Effect of GRS on the level of AQP2 phosphorylated at Ser269 (pSer269-AQP2)

We investigated the effect of GRS on the phosphorylation status of AQP2, which is phosphorylated at Ser269 when AQP2 is stabilized at the apical membrane of the renal collecting ducts15,16,17. We confirmed the phosphorylation of AQP2 at Ser269 after DDAVP stimulation and its localization on the plasma membrane via co-staining for total AQP2, as previously reported15,16,17 (Supplementary Fig. 2). Conversely, pSer269-AQP2 was not detected in renal tissue from saline-treated mice, whereas pSer269-AQP2 levels were increased in mice at 30 min after DDAVP administration.
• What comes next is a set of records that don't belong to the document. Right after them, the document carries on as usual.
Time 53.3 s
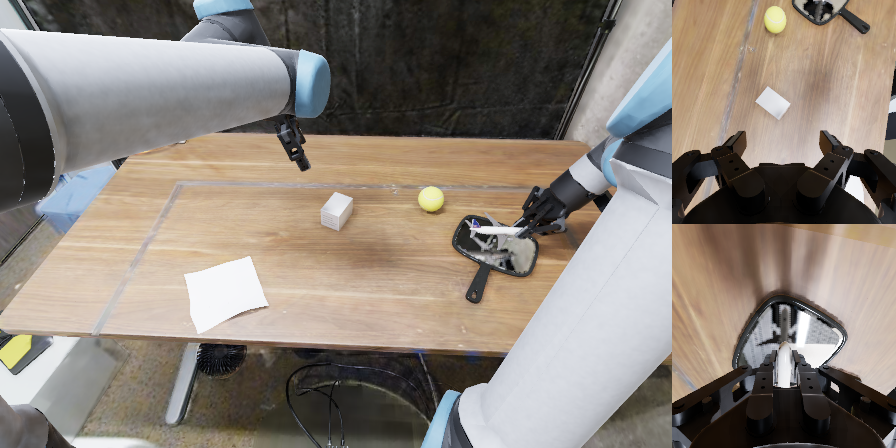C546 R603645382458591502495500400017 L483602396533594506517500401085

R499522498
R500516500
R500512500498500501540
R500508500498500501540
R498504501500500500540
At this time, 1 g/kg GRS had no significant effect on pSer269-AQP2 levels, whereas 3 g/kg GRS significantly reduced the pSer269-AQP2 levels in the kidney section area (P < 0.01; Fig. 2).To evaluate the amount of pSer269-AQP2 located on the luminal membrane, three-dimensional cultures of the mouse collecting duct cell line mIMCD-3 were used to form spheroids that recapitulated the cystic structure of renal collecting ducts. Consistent with previous findings18,19, the localization of the tight junction protein zonula occludens-1 (ZO-1) on the luminal membrane of the established spheroids was observed, confirming their luminal structure (Fig. 3a). Stimulation of spheroids with forskolin resulted in the accumulation of pSer269-AQP2 on the luminal membrane (ZO-1+ area). Meanwhile, 100 µg/mL GRS significantly reduced the co-localization of phosphorylated AQP2 and ZO-1 (Fig. 3a, b).

Fig. 2
figure 2

Effect of GRS on the phosphorylation of AQP2 at Ser269 in mouse kidneys. GRS (1–3 g/kg) or DW was orally administered to mice. Thirty minutes after oral administration, DDAVP (30 ng/kg) or saline was injected intraperitoneally at 90 mL/kg. Thirty minutes after the intraperitoneal injection, mice were perfusion-fixed with 4% paraformaldehyde, and kidneys were harvested. (a) Immunofluorescence staining images of phospho-AQP2 (pAQP2 [Ser269], white) and DAPI (blue) in renal tissue sections are presented. Scale bars, 1000 μm. (b) The ratio of the area of pAQP2 in kidney sections is presented as the mean ± SEM (n = 6). Differences between groups were evaluated using one-way ANOVA followed by a post-hoc Tukey’s multiple comparison test (**P < 0.01).

Fig. 3
figure 3

Effect of GRS on forskolin-induced AQP2 translocation in the mIMCD-3 spheroid culture model. mIMCD-3 cells were cultured in Matrigel for 7 days to permit spheroid formation. After medium replacement, GRS (100 µg/mL) was added to the culture medium. After 30 min of GRS treatment, spheroids were stimulated with forskolin (20 nM) for 1 h. Spheroids were fixed with 4% paraformaldehyde after forskolin stimulation. (a) Immunofluorescence staining of ZO-1 (green), phospho-AQP2 (pAQP2 [Ser269], red), and DAPI (blue) in spheroids is presented. Scale bars, 25 μm. (b) Colocalization area of ZO-1 and pAQP2 is presented as the mean ± SEM (control: n = 8, forskolin: n = 15, forskolin + GRS: n = 10). Differences between groups were evaluated using one-way ANOVA followed by a post-hoc Tukey’s multiple comparison test (**P < 0.01).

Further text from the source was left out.